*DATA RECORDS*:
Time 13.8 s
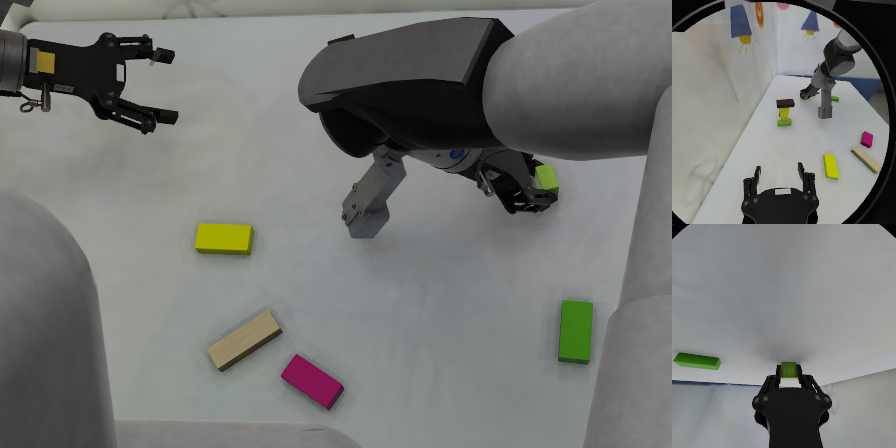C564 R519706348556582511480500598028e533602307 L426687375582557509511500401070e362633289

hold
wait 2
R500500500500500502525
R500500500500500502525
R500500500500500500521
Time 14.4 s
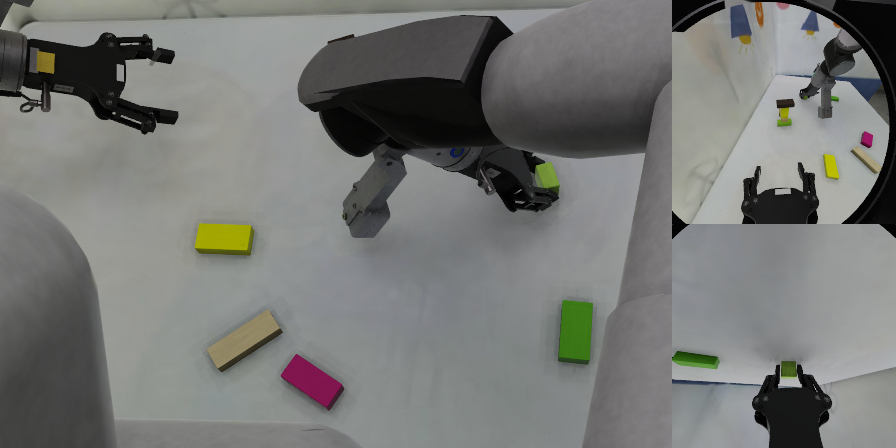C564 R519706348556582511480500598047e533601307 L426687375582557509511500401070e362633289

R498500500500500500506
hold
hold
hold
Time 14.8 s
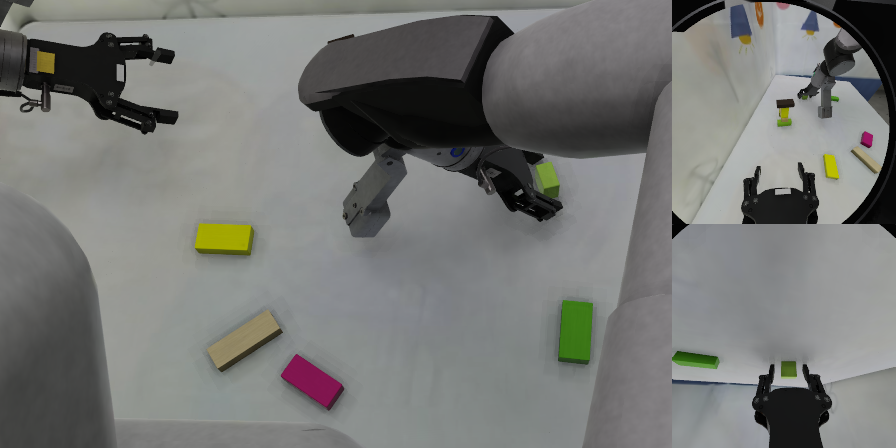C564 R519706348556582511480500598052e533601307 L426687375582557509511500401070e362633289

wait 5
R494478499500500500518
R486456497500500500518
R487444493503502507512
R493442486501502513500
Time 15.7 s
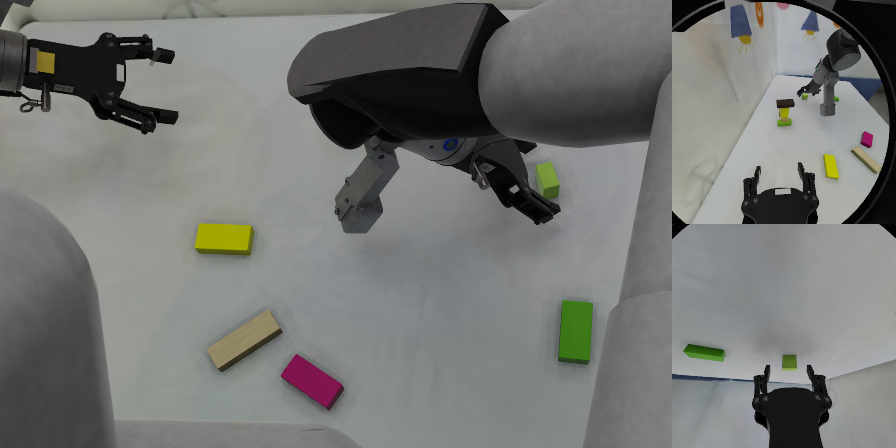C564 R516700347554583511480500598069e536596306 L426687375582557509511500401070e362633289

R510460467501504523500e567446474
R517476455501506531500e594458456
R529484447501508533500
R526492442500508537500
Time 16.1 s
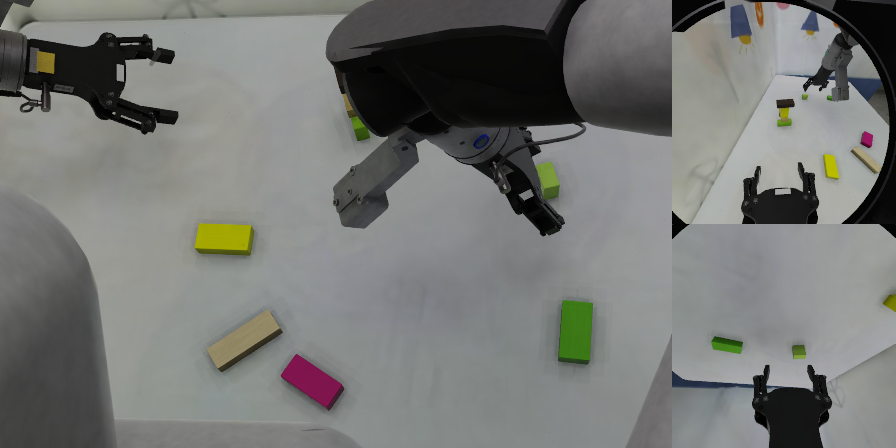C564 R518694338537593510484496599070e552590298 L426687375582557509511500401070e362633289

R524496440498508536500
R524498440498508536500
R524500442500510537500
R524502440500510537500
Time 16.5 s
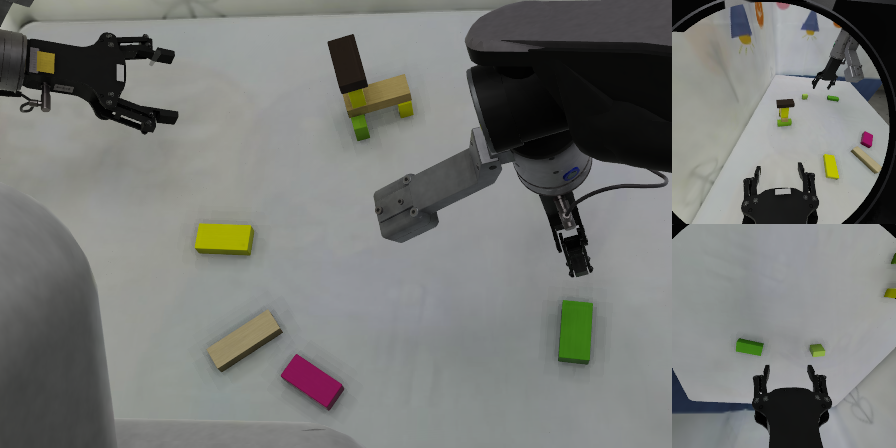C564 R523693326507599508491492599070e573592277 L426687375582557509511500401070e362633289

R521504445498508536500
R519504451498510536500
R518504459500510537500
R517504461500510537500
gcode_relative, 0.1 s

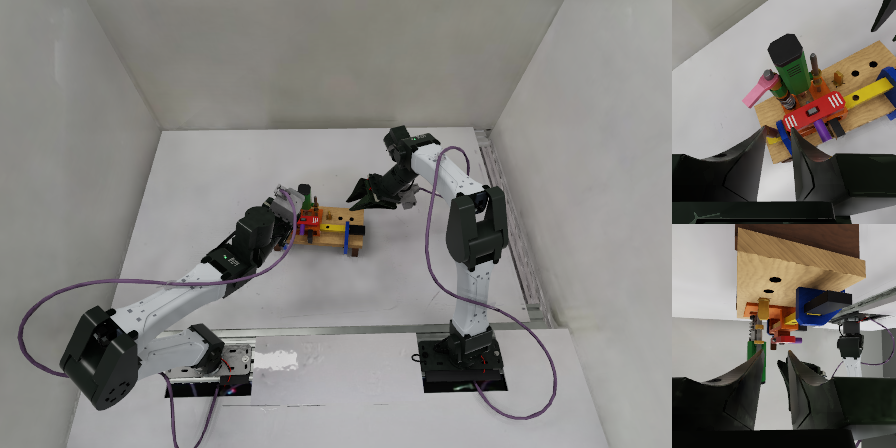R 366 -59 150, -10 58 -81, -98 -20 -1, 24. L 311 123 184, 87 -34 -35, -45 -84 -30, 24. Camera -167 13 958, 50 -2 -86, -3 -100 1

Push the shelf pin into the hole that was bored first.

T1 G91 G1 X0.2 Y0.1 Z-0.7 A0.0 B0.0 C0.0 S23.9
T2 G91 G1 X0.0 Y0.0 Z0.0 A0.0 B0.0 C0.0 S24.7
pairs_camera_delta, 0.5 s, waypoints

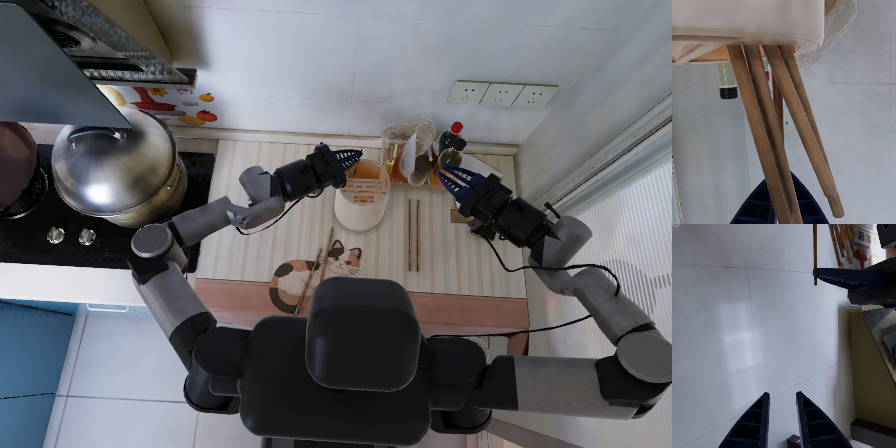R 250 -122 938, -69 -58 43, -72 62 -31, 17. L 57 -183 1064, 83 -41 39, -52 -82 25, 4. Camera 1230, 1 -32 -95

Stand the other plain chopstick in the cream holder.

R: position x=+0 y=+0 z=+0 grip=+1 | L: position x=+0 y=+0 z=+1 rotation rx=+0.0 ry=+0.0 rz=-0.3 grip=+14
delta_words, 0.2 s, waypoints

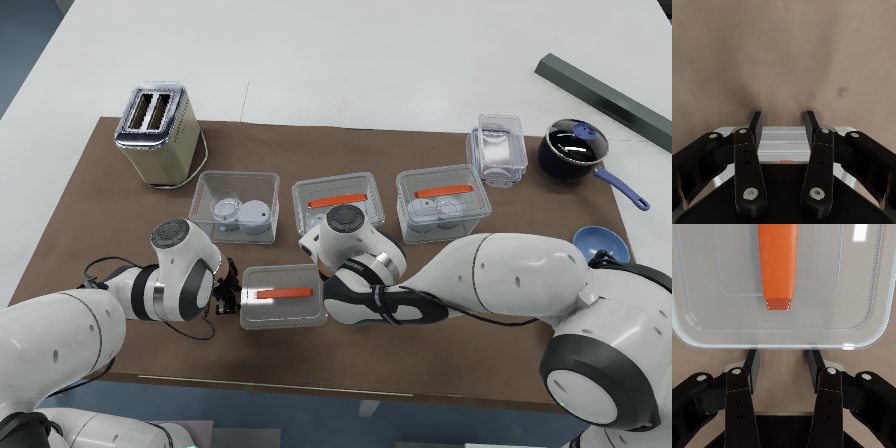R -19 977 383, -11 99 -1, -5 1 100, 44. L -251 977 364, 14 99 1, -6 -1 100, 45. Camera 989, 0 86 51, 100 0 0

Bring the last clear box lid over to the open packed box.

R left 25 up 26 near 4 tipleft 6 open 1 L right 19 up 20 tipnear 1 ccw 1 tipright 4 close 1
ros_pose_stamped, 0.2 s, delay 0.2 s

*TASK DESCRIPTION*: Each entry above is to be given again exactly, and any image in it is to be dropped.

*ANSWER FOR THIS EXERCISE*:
Time 13.8 s
C564 R519706348556582511480500598028e533602307 L426687375582557509511500401070e362633289

hold
wait 2
R500500500500500502525
R500500500500500502525
R500500500500500500521
Time 14.4 s
C564 R519706348556582511480500598047e533601307 L426687375582557509511500401070e362633289

R498500500500500500506
hold
hold
hold
Time 14.8 s
C564 R519706348556582511480500598052e533601307 L426687375582557509511500401070e362633289

wait 5
R494478499500500500518
R486456497500500500518
R487444493503502507512
R493442486501502513500
Time 15.7 s
C564 R516700347554583511480500598069e536596306 L426687375582557509511500401070e362633289

R510460467501504523500e567446474
R517476455501506531500e594458456
R529484447501508533500
R526492442500508537500
Time 16.1 s
C564 R518694338537593510484496599070e552590298 L426687375582557509511500401070e362633289

R524496440498508536500
R524498440498508536500
R524500442500510537500
R524502440500510537500
Time 16.5 s
C564 R523693326507599508491492599070e573592277 L426687375582557509511500401070e362633289

R521504445498508536500
R519504451498510536500
R518504459500510537500
R517504461500510537500
gcode_relative, 0.1 s

R 366 -59 150, -10 58 -81, -98 -20 -1, 24. L 311 123 184, 87 -34 -35, -45 -84 -30, 24. Camera -167 13 958, 50 -2 -86, -3 -100 1

Push the shelf pin into the hole that was bored first.

T1 G91 G1 X0.2 Y0.1 Z-0.7 A0.0 B0.0 C0.0 S23.9
T2 G91 G1 X0.0 Y0.0 Z0.0 A0.0 B0.0 C0.0 S24.7
pairs_camera_delta, 0.5 s, waypoints

R 250 -122 938, -69 -58 43, -72 62 -31, 17. L 57 -183 1064, 83 -41 39, -52 -82 25, 4. Camera 1230, 1 -32 -95

Stand the other plain chopstick in the cream holder.

R: position x=+0 y=+0 z=+0 grip=+1 | L: position x=+0 y=+0 z=+1 rotation rx=+0.0 ry=+0.0 rz=-0.3 grip=+14
delta_words, 0.2 s, waypoints

R -19 977 383, -11 99 -1, -5 1 100, 44. L -251 977 364, 14 99 1, -6 -1 100, 45. Camera 989, 0 86 51, 100 0 0

Bring the last clear box lid over to the open packed box.

R left 25 up 26 near 4 tipleft 6 open 1 L right 19 up 20 tipnear 1 ccw 1 tipright 4 close 1
ros_pose_stamped, 0.2 s, delay 0.2 s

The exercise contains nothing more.